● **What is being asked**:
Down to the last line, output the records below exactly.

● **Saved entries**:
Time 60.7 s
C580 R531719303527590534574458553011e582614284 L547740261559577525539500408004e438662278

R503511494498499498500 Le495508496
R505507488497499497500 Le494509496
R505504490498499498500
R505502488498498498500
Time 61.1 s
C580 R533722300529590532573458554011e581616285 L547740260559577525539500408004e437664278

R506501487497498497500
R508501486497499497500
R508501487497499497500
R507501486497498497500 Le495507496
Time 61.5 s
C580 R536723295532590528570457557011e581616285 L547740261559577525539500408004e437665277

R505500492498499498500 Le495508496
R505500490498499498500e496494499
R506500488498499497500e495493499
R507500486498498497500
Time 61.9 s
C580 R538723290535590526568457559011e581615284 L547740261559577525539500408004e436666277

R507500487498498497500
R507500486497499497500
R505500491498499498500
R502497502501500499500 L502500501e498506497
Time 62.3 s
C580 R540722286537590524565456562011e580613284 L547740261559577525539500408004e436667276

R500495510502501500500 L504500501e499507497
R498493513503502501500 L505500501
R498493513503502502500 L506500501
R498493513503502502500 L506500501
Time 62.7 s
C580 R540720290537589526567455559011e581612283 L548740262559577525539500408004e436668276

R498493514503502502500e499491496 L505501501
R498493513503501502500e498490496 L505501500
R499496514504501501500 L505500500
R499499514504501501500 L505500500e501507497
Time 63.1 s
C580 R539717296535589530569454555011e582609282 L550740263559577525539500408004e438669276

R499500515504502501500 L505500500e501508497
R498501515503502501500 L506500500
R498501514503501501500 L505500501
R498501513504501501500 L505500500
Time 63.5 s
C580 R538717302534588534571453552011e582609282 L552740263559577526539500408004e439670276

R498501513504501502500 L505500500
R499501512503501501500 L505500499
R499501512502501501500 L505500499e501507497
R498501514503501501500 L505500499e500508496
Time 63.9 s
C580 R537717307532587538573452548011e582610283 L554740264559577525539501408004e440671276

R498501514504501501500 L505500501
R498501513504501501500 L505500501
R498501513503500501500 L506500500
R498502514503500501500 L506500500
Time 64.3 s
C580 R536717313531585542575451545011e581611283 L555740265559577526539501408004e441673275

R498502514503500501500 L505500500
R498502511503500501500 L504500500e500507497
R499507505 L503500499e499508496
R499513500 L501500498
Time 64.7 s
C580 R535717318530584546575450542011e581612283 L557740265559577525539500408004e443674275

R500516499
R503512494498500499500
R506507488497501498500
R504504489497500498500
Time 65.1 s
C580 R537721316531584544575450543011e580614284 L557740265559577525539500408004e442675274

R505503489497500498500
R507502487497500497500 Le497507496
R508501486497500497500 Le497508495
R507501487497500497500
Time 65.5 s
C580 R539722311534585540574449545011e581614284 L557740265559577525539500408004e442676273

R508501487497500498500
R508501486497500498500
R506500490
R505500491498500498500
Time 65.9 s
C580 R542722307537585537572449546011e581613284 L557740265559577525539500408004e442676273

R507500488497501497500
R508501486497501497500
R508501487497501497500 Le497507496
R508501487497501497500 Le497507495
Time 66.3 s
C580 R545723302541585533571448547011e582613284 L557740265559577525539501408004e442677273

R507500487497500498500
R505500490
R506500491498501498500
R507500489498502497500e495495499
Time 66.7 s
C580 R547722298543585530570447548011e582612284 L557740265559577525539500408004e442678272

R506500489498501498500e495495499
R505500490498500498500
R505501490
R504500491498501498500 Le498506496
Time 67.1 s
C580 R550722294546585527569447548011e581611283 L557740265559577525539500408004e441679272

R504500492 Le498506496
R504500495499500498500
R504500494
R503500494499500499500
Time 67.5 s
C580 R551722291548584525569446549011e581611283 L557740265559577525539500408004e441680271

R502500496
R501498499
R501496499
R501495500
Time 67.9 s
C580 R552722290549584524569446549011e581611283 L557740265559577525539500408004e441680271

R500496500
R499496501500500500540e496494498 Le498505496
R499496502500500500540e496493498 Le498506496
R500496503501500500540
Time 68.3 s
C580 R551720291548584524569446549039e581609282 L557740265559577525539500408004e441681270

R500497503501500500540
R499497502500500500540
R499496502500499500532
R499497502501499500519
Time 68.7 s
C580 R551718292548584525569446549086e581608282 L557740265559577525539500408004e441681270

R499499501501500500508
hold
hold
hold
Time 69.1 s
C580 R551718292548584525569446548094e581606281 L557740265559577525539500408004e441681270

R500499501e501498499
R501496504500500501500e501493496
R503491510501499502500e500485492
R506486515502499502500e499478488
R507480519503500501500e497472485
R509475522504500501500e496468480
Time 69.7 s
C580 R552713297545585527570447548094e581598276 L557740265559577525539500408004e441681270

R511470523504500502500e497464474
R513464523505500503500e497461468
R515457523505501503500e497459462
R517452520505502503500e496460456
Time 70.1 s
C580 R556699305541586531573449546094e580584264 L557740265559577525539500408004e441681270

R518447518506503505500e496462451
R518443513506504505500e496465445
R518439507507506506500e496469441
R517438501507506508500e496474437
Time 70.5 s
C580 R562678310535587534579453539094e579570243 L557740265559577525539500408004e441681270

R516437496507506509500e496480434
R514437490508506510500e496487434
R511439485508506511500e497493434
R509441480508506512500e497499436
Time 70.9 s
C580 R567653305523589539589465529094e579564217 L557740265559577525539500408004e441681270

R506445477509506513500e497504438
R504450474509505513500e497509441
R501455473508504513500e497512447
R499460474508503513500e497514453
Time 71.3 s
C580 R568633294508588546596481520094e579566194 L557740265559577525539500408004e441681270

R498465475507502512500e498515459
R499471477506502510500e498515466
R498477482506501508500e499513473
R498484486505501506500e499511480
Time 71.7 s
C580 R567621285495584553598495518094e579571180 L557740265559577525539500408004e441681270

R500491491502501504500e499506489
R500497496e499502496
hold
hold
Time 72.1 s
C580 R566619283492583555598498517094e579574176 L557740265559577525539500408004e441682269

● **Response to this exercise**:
Time 60.7 s
C580 R531719303527590534574458553011e582614284 L547740261559577525539500408004e438662278

R503511494498499498500 Le495508496
R505507488497499497500 Le494509496
R505504490498499498500
R505502488498498498500
Time 61.1 s
C580 R533722300529590532573458554011e581616285 L547740260559577525539500408004e437664278

R506501487497498497500
R508501486497499497500
R508501487497499497500
R507501486497498497500 Le495507496
Time 61.5 s
C580 R536723295532590528570457557011e581616285 L547740261559577525539500408004e437665277

R505500492498499498500 Le495508496
R505500490498499498500e496494499
R506500488498499497500e495493499
R507500486498498497500
Time 61.9 s
C580 R538723290535590526568457559011e581615284 L547740261559577525539500408004e436666277

R507500487498498497500
R507500486497499497500
R505500491498499498500
R502497502501500499500 L502500501e498506497
Time 62.3 s
C580 R540722286537590524565456562011e580613284 L547740261559577525539500408004e436667276

R500495510502501500500 L504500501e499507497
R498493513503502501500 L505500501
R498493513503502502500 L506500501
R498493513503502502500 L506500501
Time 62.7 s
C580 R540720290537589526567455559011e581612283 L548740262559577525539500408004e436668276

R498493514503502502500e499491496 L505501501
R498493513503501502500e498490496 L505501500
R499496514504501501500 L505500500
R499499514504501501500 L505500500e501507497
Time 63.1 s
C580 R539717296535589530569454555011e582609282 L550740263559577525539500408004e438669276

R499500515504502501500 L505500500e501508497
R498501515503502501500 L506500500
R498501514503501501500 L505500501
R498501513504501501500 L505500500
Time 63.5 s
C580 R538717302534588534571453552011e582609282 L552740263559577526539500408004e439670276

R498501513504501502500 L505500500
R499501512503501501500 L505500499
R499501512502501501500 L505500499e501507497
R498501514503501501500 L505500499e500508496
Time 63.9 s
C580 R537717307532587538573452548011e582610283 L554740264559577525539501408004e440671276

R498501514504501501500 L505500501
R498501513504501501500 L505500501
R498501513503500501500 L506500500
R498502514503500501500 L506500500
Time 64.3 s
C580 R536717313531585542575451545011e581611283 L555740265559577526539501408004e441673275

R498502514503500501500 L505500500
R498502511503500501500 L504500500e500507497
R499507505 L503500499e499508496
R499513500 L501500498
Time 64.7 s
C580 R535717318530584546575450542011e581612283 L557740265559577525539500408004e443674275

R500516499
R503512494498500499500
R506507488497501498500
R504504489497500498500
Time 65.1 s
C580 R537721316531584544575450543011e580614284 L557740265559577525539500408004e442675274

R505503489497500498500
R507502487497500497500 Le497507496
R508501486497500497500 Le497508495
R507501487497500497500
Time 65.5 s
C580 R539722311534585540574449545011e581614284 L557740265559577525539500408004e442676273

R508501487497500498500
R508501486497500498500
R506500490
R505500491498500498500
Time 65.9 s
C580 R542722307537585537572449546011e581613284 L557740265559577525539500408004e442676273

R507500488497501497500
R508501486497501497500
R508501487497501497500 Le497507496
R508501487497501497500 Le497507495
Time 66.3 s
C580 R545723302541585533571448547011e582613284 L557740265559577525539501408004e442677273

R507500487497500498500
R505500490
R506500491498501498500
R507500489498502497500e495495499
Time 66.7 s
C580 R547722298543585530570447548011e582612284 L557740265559577525539500408004e442678272

R506500489498501498500e495495499
R505500490498500498500
R505501490
R504500491498501498500 Le498506496
Time 67.1 s
C580 R550722294546585527569447548011e581611283 L557740265559577525539500408004e441679272

R504500492 Le498506496
R504500495499500498500
R504500494
R503500494499500499500
Time 67.5 s
C580 R551722291548584525569446549011e581611283 L557740265559577525539500408004e441680271

R502500496
R501498499
R501496499
R501495500
Time 67.9 s
C580 R552722290549584524569446549011e581611283 L557740265559577525539500408004e441680271

R500496500
R499496501500500500540e496494498 Le498505496
R499496502500500500540e496493498 Le498506496
R500496503501500500540
Time 68.3 s
C580 R551720291548584524569446549039e581609282 L557740265559577525539500408004e441681270

R500497503501500500540
R499497502500500500540
R499496502500499500532
R499497502501499500519
Time 68.7 s
C580 R551718292548584525569446549086e581608282 L557740265559577525539500408004e441681270

R499499501501500500508
hold
hold
hold
Time 69.1 s
C580 R551718292548584525569446548094e581606281 L557740265559577525539500408004e441681270

R500499501e501498499
R501496504500500501500e501493496
R503491510501499502500e500485492
R506486515502499502500e499478488
R507480519503500501500e497472485
R509475522504500501500e496468480
Time 69.7 s
C580 R552713297545585527570447548094e581598276 L557740265559577525539500408004e441681270

R511470523504500502500e497464474
R513464523505500503500e497461468
R515457523505501503500e497459462
R517452520505502503500e496460456
Time 70.1 s
C580 R556699305541586531573449546094e580584264 L557740265559577525539500408004e441681270

R518447518506503505500e496462451
R518443513506504505500e496465445
R518439507507506506500e496469441
R517438501507506508500e496474437
Time 70.5 s
C580 R562678310535587534579453539094e579570243 L557740265559577525539500408004e441681270

R516437496507506509500e496480434
R514437490508506510500e496487434
R511439485508506511500e497493434
R509441480508506512500e497499436
Time 70.9 s
C580 R567653305523589539589465529094e579564217 L557740265559577525539500408004e441681270

R506445477509506513500e497504438
R504450474509505513500e497509441
R501455473508504513500e497512447
R499460474508503513500e497514453
Time 71.3 s
C580 R568633294508588546596481520094e579566194 L557740265559577525539500408004e441681270

R498465475507502512500e498515459
R499471477506502510500e498515466
R498477482506501508500e499513473
R498484486505501506500e499511480
Time 71.7 s
C580 R567621285495584553598495518094e579571180 L557740265559577525539500408004e441681270

R500491491502501504500e499506489
R500497496e499502496
hold
hold
Time 72.1 s
C580 R566619283492583555598498517094e579574176 L557740265559577525539500408004e441682269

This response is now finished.